Je n’ai pas pu non plus m’empêcher de prendre un petit dessert qui me faisait de l’oeil depuis le début du repas : la crème brûlée au thé vert. Tout est là : le crémeux, le crousti, le thé. Excellent clap de fin pour ce qui est certainement l’un de mes meilleurs repas de l’année.

Pork bun cheval d'or
ris de veau cheval d'or
dessert cheval d'or

Verdict 

Tout est dans la dernière phrase : l’un de mes meilleurs repas cette année. Soulignons aussi la qualité de l’accueil et du service, que j’ai trouvés vraiment irréprochables : accessibles, discret, souriant, disponible…Nous avons été servis par 4 serveur.se.s différent.e.s, tous aussi agréables.
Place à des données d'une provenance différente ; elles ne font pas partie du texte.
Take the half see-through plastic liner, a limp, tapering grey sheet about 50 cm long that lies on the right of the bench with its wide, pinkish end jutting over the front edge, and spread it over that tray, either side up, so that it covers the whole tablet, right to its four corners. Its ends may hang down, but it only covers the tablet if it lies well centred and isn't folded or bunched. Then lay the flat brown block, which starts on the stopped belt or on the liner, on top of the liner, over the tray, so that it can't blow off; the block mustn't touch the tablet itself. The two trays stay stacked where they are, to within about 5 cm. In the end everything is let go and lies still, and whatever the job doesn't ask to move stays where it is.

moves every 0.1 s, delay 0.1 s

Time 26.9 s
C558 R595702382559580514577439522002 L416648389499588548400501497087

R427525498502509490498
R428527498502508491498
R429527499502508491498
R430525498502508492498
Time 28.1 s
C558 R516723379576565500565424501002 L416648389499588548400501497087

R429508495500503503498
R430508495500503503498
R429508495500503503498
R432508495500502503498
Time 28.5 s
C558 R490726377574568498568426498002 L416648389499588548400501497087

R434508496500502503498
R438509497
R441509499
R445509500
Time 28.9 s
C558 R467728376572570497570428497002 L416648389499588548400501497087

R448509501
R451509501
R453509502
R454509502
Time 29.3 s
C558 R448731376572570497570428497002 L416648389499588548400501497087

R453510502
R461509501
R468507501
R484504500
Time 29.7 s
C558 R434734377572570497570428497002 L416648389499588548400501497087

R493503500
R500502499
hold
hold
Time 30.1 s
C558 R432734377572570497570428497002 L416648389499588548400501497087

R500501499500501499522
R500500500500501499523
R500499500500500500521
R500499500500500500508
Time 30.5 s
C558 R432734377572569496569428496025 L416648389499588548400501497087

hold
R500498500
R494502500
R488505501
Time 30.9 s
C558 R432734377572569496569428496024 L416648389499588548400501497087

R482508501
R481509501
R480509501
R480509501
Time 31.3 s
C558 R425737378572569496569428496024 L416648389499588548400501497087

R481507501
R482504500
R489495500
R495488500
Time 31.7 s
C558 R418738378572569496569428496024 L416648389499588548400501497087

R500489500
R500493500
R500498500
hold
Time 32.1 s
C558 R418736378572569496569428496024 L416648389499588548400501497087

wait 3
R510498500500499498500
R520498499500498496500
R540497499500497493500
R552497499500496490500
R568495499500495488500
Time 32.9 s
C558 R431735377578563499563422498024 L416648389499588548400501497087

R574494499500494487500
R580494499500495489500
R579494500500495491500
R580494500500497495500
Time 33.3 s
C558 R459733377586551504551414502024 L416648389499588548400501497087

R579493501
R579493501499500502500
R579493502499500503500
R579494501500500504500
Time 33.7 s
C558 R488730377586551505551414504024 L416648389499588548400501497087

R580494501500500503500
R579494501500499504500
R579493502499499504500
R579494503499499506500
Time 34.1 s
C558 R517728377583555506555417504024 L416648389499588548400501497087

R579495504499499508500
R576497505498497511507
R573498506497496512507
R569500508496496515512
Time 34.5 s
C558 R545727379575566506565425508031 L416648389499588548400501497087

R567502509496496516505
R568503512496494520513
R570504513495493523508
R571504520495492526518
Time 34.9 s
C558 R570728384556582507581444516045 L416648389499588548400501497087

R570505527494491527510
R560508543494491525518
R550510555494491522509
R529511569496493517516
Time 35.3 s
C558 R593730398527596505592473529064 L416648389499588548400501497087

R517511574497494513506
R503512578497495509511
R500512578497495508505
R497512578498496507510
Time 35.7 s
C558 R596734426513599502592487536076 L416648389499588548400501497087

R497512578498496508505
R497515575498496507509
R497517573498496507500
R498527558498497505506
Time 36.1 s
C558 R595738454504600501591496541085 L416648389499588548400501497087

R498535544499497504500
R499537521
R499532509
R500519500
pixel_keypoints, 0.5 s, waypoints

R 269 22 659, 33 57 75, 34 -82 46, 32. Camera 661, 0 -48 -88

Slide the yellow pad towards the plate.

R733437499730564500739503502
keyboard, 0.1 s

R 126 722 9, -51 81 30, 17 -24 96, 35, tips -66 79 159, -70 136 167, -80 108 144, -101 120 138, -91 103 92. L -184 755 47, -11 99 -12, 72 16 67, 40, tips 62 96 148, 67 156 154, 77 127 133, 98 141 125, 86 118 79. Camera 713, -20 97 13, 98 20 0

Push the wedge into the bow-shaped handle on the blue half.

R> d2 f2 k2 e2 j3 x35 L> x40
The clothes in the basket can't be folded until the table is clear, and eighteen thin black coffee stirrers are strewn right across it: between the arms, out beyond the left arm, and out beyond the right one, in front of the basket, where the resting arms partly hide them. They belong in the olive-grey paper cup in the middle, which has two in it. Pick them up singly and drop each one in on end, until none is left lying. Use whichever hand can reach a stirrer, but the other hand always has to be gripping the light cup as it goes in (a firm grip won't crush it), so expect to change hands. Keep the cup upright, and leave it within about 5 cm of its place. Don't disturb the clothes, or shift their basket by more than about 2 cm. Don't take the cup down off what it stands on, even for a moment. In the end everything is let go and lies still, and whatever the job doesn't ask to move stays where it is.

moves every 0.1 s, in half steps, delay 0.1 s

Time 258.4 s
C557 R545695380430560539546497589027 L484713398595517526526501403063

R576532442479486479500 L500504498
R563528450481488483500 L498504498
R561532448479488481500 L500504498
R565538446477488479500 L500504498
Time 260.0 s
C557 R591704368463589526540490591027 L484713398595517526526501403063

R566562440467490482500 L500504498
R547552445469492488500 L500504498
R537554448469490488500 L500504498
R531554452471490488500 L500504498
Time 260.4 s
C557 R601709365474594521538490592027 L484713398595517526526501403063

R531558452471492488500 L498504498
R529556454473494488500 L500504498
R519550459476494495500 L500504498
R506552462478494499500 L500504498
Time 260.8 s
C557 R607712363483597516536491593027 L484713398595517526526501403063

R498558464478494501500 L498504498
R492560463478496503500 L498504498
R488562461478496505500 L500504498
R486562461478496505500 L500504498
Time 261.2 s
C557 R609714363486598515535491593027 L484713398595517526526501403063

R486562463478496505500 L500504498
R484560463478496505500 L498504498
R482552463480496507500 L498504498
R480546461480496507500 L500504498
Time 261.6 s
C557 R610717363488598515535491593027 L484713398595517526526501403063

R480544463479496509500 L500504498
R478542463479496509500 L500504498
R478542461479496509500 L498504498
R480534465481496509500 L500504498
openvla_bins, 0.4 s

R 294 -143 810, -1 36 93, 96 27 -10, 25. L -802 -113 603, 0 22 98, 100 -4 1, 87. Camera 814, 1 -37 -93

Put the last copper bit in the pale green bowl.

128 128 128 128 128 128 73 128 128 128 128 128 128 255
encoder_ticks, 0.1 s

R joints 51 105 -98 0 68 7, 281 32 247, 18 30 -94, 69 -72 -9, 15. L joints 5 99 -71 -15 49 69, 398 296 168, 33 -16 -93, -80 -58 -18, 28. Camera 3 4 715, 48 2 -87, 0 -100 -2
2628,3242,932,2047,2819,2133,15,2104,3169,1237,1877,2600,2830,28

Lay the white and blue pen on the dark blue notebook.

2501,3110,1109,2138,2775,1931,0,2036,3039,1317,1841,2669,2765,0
Cheval d’Or, parce que ses chefs sont des amis du Fooding, parce qu’il a ouvert il y a moins d’un an, parce qu’il est un peu cher, parce qu’il ne prend pas de réservations, pourrait faire partie de ces restaurants qui peuvent effrayer des gens, qui ne se sentiraient peut-être pas à leur place, et les empêcher de venir. Ce n’est pas le cas : c’est un restaurant chaleureux et où on se sent bien. J’en ferais bien ma cantine !

S’il n’est pas facile d’avoir une table en réservation, le restaurant garde à chaque service 20 places au bar (en face de la cuisine, en face du bar ou en face du miroir) pour les gens de passage.

Adresse : 21 rue de la Villette, 75019

Prix : l’addition pour 2 avec 8 assiettes c’était 110 euros, sans vin mais avec du thé.